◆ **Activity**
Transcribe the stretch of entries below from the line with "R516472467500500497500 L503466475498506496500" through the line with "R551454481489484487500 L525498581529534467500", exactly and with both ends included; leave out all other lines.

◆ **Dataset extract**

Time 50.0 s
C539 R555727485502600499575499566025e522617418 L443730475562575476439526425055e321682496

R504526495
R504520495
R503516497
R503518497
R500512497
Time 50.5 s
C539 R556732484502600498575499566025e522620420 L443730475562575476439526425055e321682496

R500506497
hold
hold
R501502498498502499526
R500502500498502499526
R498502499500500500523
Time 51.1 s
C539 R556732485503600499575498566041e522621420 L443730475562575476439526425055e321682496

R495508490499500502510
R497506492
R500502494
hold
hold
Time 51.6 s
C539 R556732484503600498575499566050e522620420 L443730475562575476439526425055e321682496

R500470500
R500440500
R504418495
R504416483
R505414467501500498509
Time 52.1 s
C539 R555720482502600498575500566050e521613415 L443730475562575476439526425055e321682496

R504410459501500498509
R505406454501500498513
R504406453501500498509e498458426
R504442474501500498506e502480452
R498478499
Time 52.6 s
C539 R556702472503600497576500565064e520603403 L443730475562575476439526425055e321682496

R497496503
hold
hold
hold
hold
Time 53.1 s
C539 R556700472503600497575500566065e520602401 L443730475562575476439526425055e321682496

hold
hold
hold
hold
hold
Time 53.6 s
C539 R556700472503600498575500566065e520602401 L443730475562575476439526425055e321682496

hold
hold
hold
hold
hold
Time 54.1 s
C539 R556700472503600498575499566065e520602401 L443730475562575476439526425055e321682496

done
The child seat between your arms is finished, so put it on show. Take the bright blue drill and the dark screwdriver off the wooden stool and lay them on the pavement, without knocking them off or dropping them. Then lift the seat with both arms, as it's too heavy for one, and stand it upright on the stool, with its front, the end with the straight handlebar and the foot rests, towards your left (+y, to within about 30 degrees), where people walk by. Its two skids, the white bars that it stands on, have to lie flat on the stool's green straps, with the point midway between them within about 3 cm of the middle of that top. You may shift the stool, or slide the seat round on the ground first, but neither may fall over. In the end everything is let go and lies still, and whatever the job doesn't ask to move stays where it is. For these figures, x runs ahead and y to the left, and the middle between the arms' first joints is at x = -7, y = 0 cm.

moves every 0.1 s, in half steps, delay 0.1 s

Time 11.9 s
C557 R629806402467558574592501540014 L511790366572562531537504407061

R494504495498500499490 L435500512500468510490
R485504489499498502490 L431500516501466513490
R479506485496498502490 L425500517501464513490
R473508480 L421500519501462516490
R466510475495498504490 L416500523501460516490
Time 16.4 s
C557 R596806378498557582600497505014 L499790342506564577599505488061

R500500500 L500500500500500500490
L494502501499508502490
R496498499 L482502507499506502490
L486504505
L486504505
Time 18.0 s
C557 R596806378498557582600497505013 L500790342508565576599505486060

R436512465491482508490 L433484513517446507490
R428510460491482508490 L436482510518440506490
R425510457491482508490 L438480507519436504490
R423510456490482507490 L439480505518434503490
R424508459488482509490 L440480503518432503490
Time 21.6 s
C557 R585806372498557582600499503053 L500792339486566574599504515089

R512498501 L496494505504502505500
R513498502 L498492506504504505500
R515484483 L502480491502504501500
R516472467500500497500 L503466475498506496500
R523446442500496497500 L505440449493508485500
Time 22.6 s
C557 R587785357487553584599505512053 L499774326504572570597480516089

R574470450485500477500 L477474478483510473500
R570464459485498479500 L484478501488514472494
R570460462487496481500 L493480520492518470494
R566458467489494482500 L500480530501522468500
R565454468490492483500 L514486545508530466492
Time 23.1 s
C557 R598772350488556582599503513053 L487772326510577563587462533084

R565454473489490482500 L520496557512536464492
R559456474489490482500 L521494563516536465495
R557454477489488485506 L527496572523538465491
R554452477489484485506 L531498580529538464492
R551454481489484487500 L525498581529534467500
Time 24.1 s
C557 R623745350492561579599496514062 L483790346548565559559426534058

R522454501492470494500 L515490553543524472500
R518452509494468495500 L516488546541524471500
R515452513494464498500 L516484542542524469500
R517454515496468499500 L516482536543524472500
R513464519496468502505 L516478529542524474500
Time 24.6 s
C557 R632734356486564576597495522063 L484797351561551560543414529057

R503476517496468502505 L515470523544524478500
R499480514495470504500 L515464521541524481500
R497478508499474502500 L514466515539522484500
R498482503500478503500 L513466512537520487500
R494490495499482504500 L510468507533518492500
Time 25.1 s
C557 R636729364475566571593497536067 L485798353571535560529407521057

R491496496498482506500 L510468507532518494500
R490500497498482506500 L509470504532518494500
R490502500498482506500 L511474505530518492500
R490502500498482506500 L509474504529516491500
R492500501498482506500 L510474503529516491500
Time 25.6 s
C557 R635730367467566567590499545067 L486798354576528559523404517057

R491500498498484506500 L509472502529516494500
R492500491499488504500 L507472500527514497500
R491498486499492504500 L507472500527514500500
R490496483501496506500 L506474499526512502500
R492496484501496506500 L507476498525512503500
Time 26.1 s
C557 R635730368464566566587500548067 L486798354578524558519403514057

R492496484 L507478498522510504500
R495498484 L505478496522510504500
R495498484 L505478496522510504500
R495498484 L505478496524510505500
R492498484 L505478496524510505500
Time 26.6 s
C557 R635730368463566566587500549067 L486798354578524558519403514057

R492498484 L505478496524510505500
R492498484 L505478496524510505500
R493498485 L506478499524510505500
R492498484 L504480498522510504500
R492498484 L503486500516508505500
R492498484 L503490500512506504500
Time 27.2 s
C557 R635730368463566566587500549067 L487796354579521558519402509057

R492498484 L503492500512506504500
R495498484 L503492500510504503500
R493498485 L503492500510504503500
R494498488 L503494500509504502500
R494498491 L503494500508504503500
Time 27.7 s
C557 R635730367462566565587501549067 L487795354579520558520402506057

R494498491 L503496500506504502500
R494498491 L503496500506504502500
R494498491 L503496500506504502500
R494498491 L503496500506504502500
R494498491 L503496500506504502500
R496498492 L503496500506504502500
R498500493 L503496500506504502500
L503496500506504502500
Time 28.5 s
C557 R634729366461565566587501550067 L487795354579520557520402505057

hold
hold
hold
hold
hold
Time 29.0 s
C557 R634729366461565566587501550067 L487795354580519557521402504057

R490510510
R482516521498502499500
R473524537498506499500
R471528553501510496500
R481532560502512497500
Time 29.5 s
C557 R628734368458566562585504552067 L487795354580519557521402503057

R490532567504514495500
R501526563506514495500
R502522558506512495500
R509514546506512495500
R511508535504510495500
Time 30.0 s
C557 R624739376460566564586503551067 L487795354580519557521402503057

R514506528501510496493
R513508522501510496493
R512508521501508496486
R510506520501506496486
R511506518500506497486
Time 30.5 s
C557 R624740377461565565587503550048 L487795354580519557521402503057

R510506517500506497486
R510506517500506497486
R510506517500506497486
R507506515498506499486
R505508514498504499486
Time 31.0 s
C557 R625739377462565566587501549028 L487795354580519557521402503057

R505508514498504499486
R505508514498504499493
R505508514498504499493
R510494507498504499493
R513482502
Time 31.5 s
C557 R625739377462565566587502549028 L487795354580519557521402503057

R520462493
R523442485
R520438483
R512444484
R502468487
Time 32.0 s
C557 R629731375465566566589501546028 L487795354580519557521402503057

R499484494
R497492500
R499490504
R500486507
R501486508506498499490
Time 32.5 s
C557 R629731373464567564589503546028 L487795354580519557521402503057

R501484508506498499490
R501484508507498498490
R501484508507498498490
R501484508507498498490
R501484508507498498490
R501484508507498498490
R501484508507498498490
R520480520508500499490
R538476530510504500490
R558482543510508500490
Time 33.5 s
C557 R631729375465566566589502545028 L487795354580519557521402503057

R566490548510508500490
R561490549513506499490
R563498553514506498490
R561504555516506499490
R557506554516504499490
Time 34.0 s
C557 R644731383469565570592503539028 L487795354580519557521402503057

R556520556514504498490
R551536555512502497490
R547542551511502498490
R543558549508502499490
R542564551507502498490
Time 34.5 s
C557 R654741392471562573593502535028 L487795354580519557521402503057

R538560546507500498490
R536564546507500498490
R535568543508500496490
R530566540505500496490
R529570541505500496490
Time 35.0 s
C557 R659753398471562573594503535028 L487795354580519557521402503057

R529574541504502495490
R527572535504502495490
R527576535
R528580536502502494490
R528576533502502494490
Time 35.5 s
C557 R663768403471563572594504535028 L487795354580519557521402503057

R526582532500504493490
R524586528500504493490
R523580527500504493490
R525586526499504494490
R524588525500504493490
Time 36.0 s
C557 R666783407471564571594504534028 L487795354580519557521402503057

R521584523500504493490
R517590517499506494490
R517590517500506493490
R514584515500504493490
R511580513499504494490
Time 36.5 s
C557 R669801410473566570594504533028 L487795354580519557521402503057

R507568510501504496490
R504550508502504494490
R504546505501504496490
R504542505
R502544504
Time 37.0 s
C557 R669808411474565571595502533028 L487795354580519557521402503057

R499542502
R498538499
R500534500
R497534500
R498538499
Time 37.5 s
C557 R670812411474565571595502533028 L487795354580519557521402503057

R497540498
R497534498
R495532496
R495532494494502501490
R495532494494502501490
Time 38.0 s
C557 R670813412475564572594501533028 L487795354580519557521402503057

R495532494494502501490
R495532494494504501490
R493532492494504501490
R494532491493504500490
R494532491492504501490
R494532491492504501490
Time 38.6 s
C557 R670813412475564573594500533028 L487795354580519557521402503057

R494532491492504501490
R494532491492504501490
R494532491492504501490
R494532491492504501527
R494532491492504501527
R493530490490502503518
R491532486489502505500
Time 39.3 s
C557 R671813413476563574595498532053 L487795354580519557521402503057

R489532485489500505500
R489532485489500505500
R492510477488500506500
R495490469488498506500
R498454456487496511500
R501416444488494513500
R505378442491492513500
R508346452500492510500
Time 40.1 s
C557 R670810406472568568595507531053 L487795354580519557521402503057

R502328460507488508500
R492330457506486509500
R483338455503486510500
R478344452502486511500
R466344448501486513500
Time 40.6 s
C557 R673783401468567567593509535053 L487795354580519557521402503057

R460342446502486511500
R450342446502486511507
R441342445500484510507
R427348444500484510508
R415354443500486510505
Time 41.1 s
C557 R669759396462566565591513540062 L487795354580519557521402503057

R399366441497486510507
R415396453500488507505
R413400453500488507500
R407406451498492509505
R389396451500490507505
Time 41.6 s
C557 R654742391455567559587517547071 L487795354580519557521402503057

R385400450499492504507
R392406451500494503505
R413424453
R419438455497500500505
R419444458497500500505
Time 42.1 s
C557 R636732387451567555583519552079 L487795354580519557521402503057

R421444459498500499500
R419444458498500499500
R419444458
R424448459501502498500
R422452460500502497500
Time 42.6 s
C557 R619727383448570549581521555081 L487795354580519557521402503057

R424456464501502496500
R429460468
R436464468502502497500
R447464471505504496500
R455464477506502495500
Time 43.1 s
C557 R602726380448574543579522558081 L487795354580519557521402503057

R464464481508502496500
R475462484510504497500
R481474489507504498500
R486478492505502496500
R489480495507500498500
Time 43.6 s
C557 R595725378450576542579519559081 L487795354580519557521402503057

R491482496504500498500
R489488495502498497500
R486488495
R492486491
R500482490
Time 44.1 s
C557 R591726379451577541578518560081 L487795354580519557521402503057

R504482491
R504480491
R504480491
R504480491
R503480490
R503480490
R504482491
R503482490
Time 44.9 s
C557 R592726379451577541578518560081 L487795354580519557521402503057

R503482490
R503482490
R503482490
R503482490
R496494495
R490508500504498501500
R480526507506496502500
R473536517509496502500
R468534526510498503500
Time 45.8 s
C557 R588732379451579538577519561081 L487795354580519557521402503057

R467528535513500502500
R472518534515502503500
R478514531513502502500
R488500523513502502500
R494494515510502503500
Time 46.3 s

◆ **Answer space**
R516472467500500497500 L503466475498506496500
R523446442500496497500 L505440449493508485500
Time 22.6 s
C557 R587785357487553584599505512053 L499774326504572570597480516089

R574470450485500477500 L477474478483510473500
R570464459485498479500 L484478501488514472494
R570460462487496481500 L493480520492518470494
R566458467489494482500 L500480530501522468500
R565454468490492483500 L514486545508530466492
Time 23.1 s
C557 R598772350488556582599503513053 L487772326510577563587462533084

R565454473489490482500 L520496557512536464492
R559456474489490482500 L521494563516536465495
R557454477489488485506 L527496572523538465491
R554452477489484485506 L531498580529538464492
R551454481489484487500 L525498581529534467500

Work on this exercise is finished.